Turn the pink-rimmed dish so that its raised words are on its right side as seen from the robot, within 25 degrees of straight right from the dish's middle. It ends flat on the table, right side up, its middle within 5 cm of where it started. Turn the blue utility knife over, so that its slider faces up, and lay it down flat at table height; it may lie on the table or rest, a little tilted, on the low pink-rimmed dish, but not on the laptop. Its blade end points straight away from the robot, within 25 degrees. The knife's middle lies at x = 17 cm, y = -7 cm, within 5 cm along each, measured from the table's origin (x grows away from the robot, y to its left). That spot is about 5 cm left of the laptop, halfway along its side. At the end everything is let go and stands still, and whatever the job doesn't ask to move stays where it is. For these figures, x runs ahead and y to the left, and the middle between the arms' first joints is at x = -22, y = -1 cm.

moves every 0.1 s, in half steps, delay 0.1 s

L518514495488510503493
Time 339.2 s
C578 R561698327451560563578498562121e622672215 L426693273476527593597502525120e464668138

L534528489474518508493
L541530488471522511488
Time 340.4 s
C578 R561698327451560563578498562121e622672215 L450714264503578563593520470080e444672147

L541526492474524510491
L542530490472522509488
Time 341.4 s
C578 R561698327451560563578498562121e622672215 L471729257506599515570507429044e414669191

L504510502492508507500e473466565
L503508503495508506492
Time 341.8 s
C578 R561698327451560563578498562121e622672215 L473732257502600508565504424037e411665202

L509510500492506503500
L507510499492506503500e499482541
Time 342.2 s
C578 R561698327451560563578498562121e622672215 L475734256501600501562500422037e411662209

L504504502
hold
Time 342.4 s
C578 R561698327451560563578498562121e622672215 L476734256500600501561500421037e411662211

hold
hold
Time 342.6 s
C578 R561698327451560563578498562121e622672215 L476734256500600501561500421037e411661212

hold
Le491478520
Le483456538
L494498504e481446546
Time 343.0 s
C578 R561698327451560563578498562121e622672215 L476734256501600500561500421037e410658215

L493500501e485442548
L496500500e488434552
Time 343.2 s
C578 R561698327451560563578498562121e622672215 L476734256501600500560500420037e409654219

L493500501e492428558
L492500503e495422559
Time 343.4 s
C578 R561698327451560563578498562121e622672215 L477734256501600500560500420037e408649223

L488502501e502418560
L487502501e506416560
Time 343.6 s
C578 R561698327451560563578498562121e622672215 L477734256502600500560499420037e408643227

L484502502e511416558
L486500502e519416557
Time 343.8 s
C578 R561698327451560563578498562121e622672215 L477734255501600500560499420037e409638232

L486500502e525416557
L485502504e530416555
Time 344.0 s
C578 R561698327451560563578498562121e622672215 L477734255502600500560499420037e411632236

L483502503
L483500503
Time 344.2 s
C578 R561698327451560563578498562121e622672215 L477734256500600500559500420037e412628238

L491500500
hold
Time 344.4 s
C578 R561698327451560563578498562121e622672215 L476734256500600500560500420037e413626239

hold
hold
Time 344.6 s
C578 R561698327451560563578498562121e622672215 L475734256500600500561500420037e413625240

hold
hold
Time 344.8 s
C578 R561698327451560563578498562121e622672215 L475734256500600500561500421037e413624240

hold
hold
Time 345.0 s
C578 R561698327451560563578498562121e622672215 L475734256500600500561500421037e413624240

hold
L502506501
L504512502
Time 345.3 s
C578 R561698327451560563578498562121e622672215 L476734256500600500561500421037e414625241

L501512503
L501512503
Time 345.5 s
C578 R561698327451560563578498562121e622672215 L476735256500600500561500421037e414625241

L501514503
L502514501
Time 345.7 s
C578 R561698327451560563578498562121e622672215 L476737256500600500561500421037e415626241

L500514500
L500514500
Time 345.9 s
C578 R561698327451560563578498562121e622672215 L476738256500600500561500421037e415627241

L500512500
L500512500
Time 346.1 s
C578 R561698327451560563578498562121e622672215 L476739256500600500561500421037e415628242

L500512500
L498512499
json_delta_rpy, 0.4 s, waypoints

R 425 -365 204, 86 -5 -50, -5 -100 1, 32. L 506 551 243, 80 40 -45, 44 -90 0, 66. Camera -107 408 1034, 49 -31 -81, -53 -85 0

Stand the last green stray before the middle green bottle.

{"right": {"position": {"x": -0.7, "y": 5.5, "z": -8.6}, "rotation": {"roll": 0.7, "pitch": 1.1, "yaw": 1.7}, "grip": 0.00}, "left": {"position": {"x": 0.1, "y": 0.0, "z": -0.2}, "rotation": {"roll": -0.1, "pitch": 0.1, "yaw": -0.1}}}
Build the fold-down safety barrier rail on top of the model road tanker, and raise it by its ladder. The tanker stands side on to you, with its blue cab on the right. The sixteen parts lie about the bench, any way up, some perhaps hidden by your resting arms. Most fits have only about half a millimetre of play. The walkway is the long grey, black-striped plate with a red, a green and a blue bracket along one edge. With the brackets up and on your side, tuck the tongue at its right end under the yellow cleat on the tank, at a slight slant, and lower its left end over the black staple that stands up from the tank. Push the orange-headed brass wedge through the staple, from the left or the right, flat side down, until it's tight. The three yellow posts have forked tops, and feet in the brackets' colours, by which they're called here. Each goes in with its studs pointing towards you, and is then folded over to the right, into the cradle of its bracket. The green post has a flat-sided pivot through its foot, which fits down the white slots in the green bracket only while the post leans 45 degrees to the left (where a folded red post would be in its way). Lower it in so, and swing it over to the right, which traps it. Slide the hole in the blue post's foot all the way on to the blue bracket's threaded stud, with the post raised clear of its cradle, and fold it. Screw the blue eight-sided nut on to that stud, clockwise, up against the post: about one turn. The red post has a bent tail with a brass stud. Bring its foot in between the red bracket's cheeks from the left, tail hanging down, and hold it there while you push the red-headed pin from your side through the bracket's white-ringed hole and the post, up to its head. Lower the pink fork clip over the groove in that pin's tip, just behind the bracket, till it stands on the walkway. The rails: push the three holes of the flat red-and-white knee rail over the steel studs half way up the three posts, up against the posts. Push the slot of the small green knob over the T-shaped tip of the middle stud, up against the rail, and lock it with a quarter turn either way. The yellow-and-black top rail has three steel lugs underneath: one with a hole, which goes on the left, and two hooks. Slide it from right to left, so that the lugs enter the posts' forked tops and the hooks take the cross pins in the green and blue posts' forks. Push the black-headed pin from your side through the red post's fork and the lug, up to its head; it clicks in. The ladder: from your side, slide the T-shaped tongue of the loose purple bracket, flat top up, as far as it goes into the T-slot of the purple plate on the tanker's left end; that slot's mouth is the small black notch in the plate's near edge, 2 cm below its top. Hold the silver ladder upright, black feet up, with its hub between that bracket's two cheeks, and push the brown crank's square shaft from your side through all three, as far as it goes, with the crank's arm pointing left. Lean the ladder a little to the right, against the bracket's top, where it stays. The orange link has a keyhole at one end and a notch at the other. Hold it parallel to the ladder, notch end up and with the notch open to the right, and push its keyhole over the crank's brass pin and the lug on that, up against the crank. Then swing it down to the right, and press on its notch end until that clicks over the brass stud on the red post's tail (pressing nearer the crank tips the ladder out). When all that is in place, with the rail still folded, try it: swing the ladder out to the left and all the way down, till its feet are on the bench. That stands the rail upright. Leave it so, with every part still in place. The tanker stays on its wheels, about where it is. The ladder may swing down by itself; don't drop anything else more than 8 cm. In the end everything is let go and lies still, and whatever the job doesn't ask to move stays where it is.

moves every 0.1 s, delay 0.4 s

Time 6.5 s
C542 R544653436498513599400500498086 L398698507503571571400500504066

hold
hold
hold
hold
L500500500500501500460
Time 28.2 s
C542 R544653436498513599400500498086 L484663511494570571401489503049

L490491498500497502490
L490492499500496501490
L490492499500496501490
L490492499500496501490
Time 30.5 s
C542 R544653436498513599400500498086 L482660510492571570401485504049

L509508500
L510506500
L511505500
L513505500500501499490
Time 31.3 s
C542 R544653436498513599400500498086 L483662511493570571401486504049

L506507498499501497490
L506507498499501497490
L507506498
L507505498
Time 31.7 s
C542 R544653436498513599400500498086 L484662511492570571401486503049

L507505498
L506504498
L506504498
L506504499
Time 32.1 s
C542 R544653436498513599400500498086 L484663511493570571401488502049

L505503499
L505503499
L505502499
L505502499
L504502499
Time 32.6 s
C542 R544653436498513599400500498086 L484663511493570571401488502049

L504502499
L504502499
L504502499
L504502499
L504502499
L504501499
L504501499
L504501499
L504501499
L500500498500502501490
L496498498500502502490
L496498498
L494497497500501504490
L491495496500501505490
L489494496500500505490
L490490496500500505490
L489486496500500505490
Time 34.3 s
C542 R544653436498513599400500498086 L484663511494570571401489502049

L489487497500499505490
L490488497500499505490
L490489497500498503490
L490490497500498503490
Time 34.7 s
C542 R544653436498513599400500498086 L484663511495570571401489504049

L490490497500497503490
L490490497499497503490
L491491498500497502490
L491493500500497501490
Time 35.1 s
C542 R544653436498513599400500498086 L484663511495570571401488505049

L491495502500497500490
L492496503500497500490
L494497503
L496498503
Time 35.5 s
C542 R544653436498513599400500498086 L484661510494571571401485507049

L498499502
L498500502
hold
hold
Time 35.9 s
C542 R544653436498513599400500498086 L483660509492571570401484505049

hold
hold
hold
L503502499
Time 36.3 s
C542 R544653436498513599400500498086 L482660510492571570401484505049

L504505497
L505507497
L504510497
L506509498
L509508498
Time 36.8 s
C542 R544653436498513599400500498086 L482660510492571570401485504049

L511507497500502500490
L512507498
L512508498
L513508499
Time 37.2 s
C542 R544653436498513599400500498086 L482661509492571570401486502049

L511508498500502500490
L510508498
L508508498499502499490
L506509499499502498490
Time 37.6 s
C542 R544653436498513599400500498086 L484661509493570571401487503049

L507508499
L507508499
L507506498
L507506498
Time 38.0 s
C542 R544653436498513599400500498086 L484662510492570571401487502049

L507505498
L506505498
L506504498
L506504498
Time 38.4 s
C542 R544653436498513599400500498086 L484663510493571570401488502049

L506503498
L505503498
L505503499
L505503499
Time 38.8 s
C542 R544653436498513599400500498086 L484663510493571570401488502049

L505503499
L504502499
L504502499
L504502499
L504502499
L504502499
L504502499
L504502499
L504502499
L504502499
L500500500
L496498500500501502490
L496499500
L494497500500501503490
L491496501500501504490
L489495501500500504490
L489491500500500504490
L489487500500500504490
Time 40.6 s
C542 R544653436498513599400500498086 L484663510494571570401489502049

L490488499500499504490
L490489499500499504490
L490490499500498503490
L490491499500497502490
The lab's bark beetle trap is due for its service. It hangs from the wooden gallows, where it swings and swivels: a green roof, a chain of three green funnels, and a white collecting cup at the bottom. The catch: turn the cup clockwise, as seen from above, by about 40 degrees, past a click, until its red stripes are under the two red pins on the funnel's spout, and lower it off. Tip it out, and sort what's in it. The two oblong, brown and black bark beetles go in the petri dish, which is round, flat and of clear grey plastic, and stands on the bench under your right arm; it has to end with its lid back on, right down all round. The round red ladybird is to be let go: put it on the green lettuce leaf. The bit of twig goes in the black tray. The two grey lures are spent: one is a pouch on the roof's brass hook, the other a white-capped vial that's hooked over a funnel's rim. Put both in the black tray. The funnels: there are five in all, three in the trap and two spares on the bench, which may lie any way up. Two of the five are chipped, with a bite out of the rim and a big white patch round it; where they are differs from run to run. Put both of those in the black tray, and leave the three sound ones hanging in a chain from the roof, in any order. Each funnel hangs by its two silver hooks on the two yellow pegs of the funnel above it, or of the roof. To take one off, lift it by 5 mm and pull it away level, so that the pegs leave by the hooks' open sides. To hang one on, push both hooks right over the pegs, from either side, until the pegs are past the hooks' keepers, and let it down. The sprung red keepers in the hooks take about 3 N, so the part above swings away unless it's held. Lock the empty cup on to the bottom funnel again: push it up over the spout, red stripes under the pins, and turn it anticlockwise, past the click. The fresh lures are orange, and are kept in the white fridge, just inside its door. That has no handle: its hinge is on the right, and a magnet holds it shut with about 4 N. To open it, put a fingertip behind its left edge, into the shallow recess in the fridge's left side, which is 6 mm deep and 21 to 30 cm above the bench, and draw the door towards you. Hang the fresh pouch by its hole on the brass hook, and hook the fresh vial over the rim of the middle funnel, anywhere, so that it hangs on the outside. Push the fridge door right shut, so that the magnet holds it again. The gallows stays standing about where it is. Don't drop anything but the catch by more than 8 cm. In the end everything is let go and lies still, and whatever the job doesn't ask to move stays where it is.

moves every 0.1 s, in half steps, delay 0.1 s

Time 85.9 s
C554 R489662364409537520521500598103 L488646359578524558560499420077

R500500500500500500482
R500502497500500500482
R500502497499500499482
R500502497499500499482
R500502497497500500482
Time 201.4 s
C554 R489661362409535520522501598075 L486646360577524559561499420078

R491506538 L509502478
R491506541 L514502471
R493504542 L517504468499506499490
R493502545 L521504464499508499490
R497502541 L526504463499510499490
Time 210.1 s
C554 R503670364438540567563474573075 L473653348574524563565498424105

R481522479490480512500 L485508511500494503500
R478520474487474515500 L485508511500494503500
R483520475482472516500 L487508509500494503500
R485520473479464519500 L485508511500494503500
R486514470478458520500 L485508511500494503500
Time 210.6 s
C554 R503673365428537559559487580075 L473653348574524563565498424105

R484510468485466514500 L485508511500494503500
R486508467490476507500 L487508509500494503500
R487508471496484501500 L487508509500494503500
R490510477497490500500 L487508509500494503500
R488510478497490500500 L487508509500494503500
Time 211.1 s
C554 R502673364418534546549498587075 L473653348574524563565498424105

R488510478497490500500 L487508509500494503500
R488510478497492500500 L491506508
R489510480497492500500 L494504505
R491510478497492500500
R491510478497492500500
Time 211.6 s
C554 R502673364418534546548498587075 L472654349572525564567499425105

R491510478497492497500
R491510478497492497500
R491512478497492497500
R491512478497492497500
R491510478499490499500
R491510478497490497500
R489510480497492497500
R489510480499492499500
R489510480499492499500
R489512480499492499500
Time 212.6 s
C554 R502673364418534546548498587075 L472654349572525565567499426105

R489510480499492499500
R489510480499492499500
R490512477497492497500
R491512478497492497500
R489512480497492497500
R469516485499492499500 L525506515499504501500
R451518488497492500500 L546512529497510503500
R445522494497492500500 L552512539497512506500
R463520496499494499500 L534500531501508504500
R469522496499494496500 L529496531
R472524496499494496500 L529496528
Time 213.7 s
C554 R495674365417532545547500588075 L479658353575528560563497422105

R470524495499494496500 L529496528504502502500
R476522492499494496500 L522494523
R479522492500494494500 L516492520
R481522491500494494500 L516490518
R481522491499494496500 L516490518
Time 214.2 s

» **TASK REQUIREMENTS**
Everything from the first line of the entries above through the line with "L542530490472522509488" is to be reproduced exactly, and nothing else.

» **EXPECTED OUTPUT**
Turn the pink-rimmed dish so that its raised words are on its right side as seen from the robot, within 25 degrees of straight right from the dish's middle. It ends flat on the table, right side up, its middle within 5 cm of where it started. Turn the blue utility knife over, so that its slider faces up, and lay it down flat at table height; it may lie on the table or rest, a little tilted, on the low pink-rimmed dish, but not on the laptop. Its blade end points straight away from the robot, within 25 degrees. The knife's middle lies at x = 17 cm, y = -7 cm, within 5 cm along each, measured from the table's origin (x grows away from the robot, y to its left). That spot is about 5 cm left of the laptop, halfway along its side. At the end everything is let go and stands still, and whatever the job doesn't ask to move stays where it is. For these figures, x runs ahead and y to the left, and the middle between the arms' first joints is at x = -22, y = -1 cm.

moves every 0.1 s, in half steps, delay 0.1 s

L518514495488510503493
Time 339.2 s
C578 R561698327451560563578498562121e622672215 L426693273476527593597502525120e464668138

L534528489474518508493
L541530488471522511488
Time 340.4 s
C578 R561698327451560563578498562121e622672215 L450714264503578563593520470080e444672147

L541526492474524510491
L542530490472522509488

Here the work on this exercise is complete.